With the French Army not yet defeated and most of French Africa still in their hands, the Paris Government naturally couldn’t accept such terms.
Three months ago it was different. French Africa could no longer satisfy Austria’s appetite; not only did they increase the war indemnity by a substantial amount, but they also demanded that France give up the Italian Area.
Such humiliating and sovereignty-reducing terms were, of course, too much for the Paris Government to accept. And before they could even react, the French Army suffered two major defeats at the front, followed by Russia, Spain, and Switzerland being dragged into the conflict by Austria.
When they made contact again, Austria’s conditions got even more outrageous, not only including the previous demands but also laying territorial claims on mainland France.
And it wasn’t just a little bit. It wasn’t just Austria wanting to reclaim the old Shinra territories, but the neighbors also wanting to cut themselves a piece.
Without a doubt, such conditions, which would reduce France’s size, would certainly result in a change of ownership at the Palace of Versailles if Napoleon IV dared agree to them.
Prime Minister Terence Burke: “Your Majesty, those fellows seem to have sensed something; they are all keeping a low profile, and some have even left Paris.
Moreover, the Revolutionary Party has suddenly become active. In the recent strikes and violent incidents, the shadow of the Revolutionary Party can be seen.

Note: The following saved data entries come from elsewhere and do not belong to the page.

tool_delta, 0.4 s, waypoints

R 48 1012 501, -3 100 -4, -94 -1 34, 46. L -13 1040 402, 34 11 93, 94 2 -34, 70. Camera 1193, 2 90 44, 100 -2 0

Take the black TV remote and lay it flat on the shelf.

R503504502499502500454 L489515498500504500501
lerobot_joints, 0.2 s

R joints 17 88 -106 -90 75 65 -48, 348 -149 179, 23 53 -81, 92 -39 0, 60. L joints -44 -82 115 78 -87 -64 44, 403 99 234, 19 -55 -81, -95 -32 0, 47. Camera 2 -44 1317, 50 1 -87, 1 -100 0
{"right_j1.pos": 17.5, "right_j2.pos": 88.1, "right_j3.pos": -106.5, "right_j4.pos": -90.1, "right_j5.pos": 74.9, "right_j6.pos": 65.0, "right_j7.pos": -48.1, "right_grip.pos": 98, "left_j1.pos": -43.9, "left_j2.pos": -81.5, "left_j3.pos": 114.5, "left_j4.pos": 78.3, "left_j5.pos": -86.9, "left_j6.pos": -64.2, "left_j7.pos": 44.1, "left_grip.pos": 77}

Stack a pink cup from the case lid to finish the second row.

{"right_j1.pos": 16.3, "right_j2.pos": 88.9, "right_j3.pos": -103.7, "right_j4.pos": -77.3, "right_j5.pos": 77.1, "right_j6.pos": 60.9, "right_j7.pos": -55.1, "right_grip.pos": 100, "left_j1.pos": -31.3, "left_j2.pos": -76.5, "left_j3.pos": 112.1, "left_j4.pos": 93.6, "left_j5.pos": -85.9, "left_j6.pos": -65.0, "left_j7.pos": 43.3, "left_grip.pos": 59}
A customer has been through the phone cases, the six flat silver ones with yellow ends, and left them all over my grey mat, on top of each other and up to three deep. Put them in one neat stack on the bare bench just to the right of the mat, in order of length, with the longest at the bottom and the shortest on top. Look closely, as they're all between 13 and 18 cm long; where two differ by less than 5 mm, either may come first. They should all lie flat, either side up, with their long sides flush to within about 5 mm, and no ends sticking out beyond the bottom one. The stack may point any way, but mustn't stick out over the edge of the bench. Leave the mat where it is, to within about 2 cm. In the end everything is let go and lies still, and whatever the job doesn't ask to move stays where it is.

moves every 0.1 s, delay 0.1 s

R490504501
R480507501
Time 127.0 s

Just the Revolutionary Party alone doesn’t have the ability to orchestrate so many actions; there must be other forces supporting them from behind.
Those who have the capability and motive to do such things could only be them. If we don’t take action now, they probably will.”

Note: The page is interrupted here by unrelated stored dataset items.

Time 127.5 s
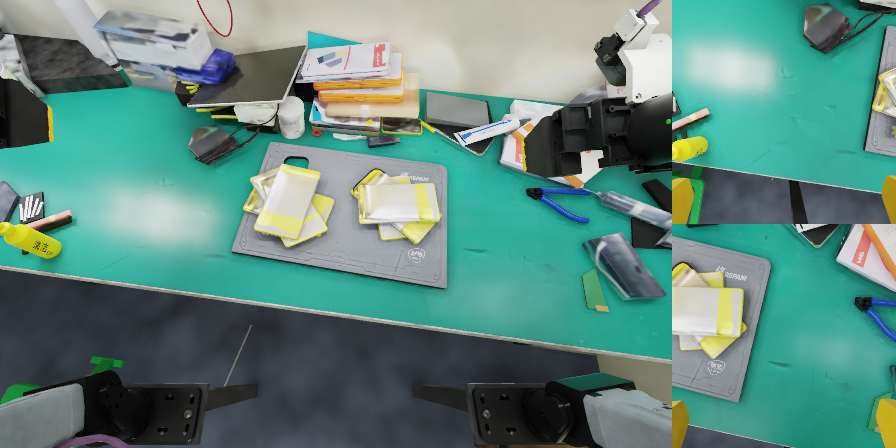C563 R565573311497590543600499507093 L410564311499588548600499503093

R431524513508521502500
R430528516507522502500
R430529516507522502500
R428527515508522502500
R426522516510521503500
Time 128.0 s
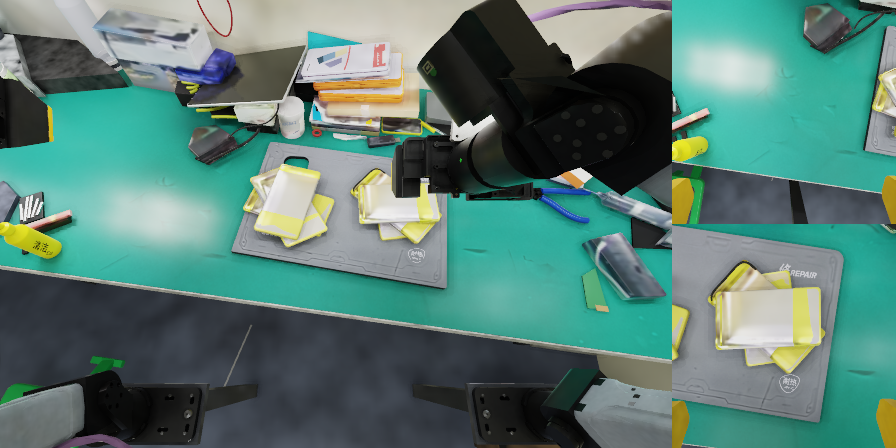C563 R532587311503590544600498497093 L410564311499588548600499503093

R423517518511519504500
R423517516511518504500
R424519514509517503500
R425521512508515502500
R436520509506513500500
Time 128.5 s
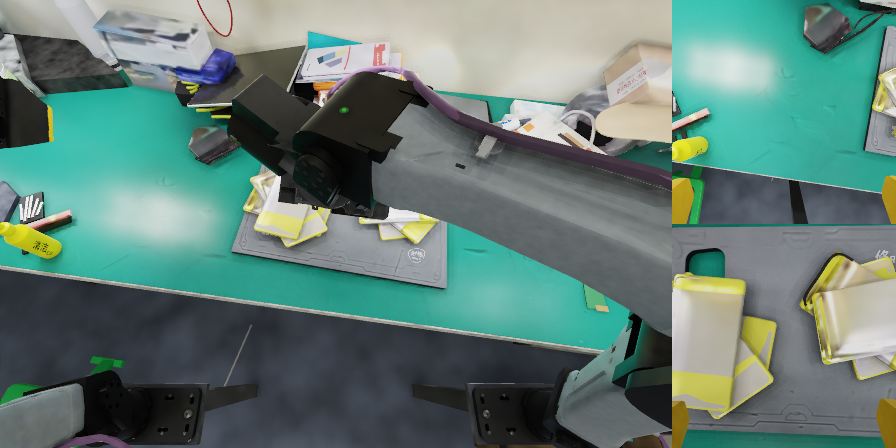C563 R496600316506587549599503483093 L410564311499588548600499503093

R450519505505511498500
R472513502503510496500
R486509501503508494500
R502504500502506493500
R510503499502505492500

It was clear that Terence Burke was extremely wary of the economic clans, even using euphemisms when discussing them in council.
There was no choice; the last politician who publicly advocated suppressing the economic clans has long been buried under grass.
Napoleon IV is partly to blame; during his regency, he was busy seizing power and was exploited by the economic clans, leading to the marginalization of the faction in the government that was in favor of suppressing them.
By the time Napoleon IV realized, the political forces advocating for suppression of the economic clans had already crumbled under the economic clans’ onslaught of money.
Pity the integrity of politicians is so grand. During the Napoleon III Era, with a strong Emperor in control, any politician who dared to cozy up to the economic clans would be sent back to farm their land, and anyone who wanted to make it in the political field had to be opposed to them.
The saying “a new emperor brings a new court” might be a bit exaggerated for the European Continent. But Napoleon IV’s ascension wasn’t a normal transition of power; there was an interim period of ministerial regency, and the Bonaparte family had no one to control the overall situation. Power transition after personally leading a campaign was inevitable.
The young and impetuous Napoleon IV, with political skills far from mature and without a strong figure in the Bonaparte family to assist, inevitably left loopholes for others to exploit.
This was somewhat similar to Chongzhen, busy fighting for power and forgetting to maintain a balance among political factions.
But Napoleon IV’s political acumen was slightly stronger; in the later stages of political strife, he quietly supported the rise of direct political forces.
If not for the outbreak of the great revolution halfway through, he might have gradually played the economic clans out. After all, the economic clans were just capitalists banding together for mutual benefit and could just as easily split due to interests, as their cohesion was very poor to begin with.
After hesitating for a moment, Napoleon IV nodded, “Prepare to launch! At this stage, we can only gamble.”